Mama was too weary to join them for supper, but she was feeling so well that, as Papa assured the children, he could keep his promise to take them to the Independence Day celebration the next day. Mama would stay home and rest, with Grandmother Parker, Auntie Chaney, and Mammy Sally there to tend to her and the baby.

But the next morning, Frances discovered, Mama had come down with a fever in the night.
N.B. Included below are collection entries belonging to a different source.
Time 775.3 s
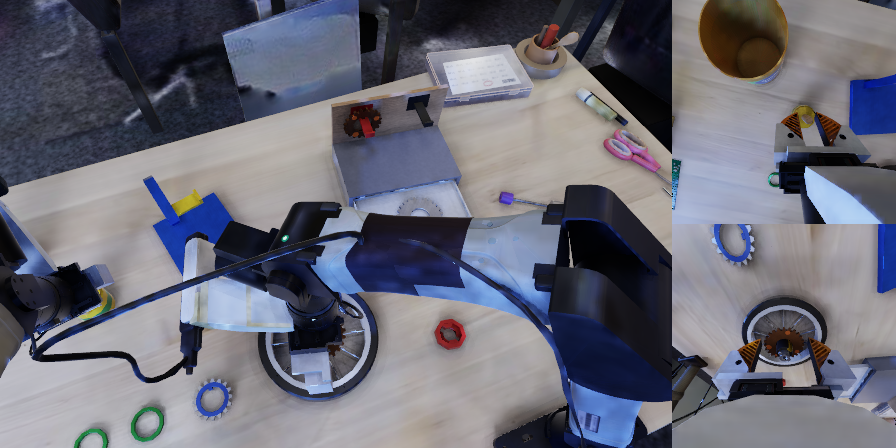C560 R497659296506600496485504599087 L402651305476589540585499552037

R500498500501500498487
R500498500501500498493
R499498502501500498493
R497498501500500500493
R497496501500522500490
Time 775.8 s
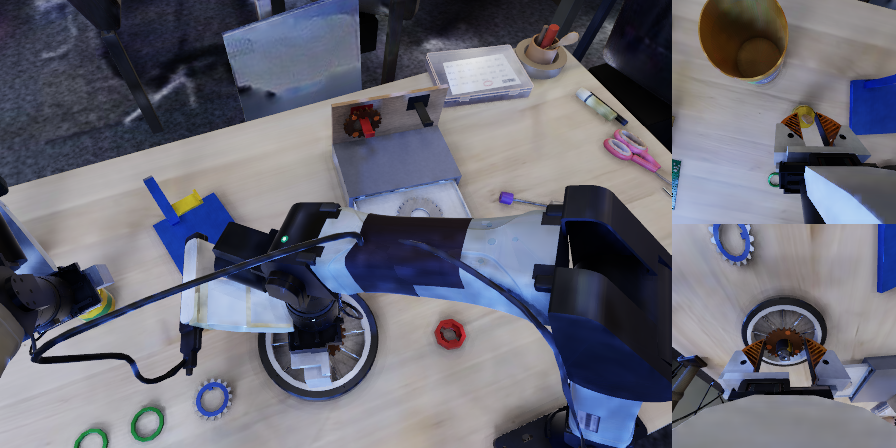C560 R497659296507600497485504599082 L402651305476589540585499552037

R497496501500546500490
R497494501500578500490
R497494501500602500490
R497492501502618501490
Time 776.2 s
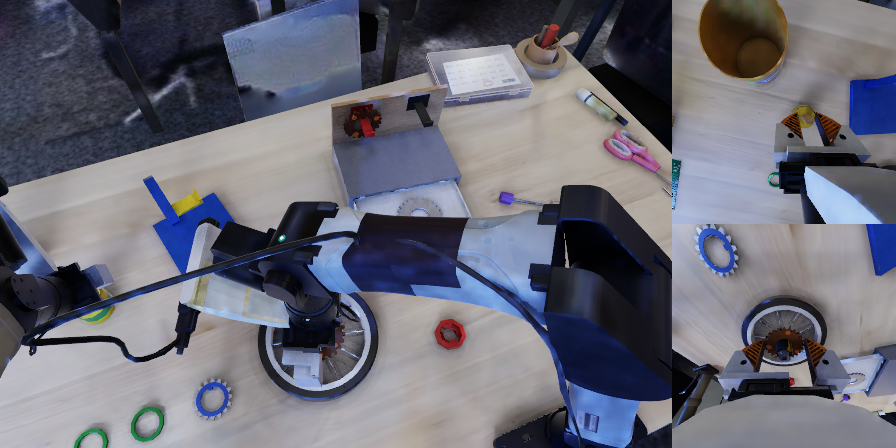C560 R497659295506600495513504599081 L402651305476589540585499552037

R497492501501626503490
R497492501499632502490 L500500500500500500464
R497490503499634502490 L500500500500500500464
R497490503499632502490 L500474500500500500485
Responding swiftly to Papa’s summons, Mrs. Leuba had administered draughts and applied poultices, but when she left shortly after dawn, lips pressed together and strain evident in the lines around her eyes, Mama was no better.

The children were still at breakfast, pretending to be cheerful for little Ann’s sake and murmuring worriedly among themselves, when Papa returned from fetching his friend Dr. Warfield, a professor at Lexington’s Transylvania Medical School. “Papa?” Mary called, bolting from her chair, but the two men hurried past the kitchen and up the stairs without a word. Elizabeth lay a hand on Mary’s shoulder, gently pushed her back into her seat, and encouraged her siblings to finish eating, but none of them were hungry anymore.

A faint tremor in her voice, Auntie Chaney scolded them for not cleaning their plates and sent them out to play. Neither she nor Mammy Sally nor Papa had mentioned the Independence Day celebration. Indeed, their agitated father had scarcely spoken a word to any of them as he raced in and out of the house on errands, and as they left through the back door, the silent looks they exchanged conveyed that they all knew their mother was very ill—much too ill for Papa to leave the house except to fetch another doctor.

As the day passed that was exactly what he did. After Dr. Warfield left, Papa summoned Dr. Dudley, a professor of anatomy and surgery at the university who was well liked by all and known for his cheerful manner. But he wasn’t smiling when Frances glimpsed him approaching their front door with his black leather bag, then scarcely pausing to remove his hat as Papa grasped his arm and led him upstairs to Mama.

Auntie Chaney remembered to feed them lunch, but she made them eat outside on the veranda. They preferred eating on the veranda in the summer, but that day it seemed like a punishment, a means to keep them away from Mama. They picked at their food, but only Ann, unaware of the tension that gripped the rest of them, ate more than a mouthful.

“Do you think—” Frances hesitated, then rephrased the question she was afraid to ask. “Do you think Mama will get better?”